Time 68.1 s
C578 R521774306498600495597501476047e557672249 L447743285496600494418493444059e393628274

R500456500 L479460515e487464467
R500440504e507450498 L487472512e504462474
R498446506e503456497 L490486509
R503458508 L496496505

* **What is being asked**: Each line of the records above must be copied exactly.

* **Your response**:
Time 68.1 s
C578 R521774306498600495597501476047e557672249 L447743285496600494418493444059e393628274

R500456500 L479460515e487464467
R500440504e507450498 L487472512e504462474
R498446506e503456497 L490486509
R503458508 L496496505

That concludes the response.